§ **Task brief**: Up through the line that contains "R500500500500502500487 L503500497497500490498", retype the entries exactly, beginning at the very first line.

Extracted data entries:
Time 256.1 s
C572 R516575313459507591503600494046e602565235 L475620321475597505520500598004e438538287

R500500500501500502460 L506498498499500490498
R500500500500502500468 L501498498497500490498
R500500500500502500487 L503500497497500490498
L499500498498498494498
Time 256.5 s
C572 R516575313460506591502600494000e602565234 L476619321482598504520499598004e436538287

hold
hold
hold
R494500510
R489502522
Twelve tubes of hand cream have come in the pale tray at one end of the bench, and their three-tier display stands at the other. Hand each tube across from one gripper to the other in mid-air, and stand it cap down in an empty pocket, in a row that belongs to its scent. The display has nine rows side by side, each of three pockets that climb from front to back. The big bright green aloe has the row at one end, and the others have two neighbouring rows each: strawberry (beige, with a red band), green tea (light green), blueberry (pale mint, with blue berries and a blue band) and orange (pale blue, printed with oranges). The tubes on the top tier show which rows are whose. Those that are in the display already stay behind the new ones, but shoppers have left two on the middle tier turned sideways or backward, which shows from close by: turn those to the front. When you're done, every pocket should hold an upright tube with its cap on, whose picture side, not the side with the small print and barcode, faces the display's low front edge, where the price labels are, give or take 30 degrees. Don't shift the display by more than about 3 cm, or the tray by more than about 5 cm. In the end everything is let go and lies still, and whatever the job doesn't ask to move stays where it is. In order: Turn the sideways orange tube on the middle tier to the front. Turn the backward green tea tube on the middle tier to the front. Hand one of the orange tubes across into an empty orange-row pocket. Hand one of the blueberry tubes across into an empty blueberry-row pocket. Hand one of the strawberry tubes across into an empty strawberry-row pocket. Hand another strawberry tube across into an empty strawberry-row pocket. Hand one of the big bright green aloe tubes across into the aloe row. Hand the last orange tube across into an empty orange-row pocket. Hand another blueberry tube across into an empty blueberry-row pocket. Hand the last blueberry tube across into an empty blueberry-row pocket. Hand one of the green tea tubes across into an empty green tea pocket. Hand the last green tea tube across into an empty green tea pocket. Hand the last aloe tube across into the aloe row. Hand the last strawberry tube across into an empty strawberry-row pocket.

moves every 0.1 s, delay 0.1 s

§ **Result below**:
Time 256.1 s
C572 R516575313459507591503600494046e602565235 L475620321475597505520500598004e438538287

R500500500501500502460 L506498498499500490498
R500500500500502500468 L501498498497500490498
R500500500500502500487 L503500497497500490498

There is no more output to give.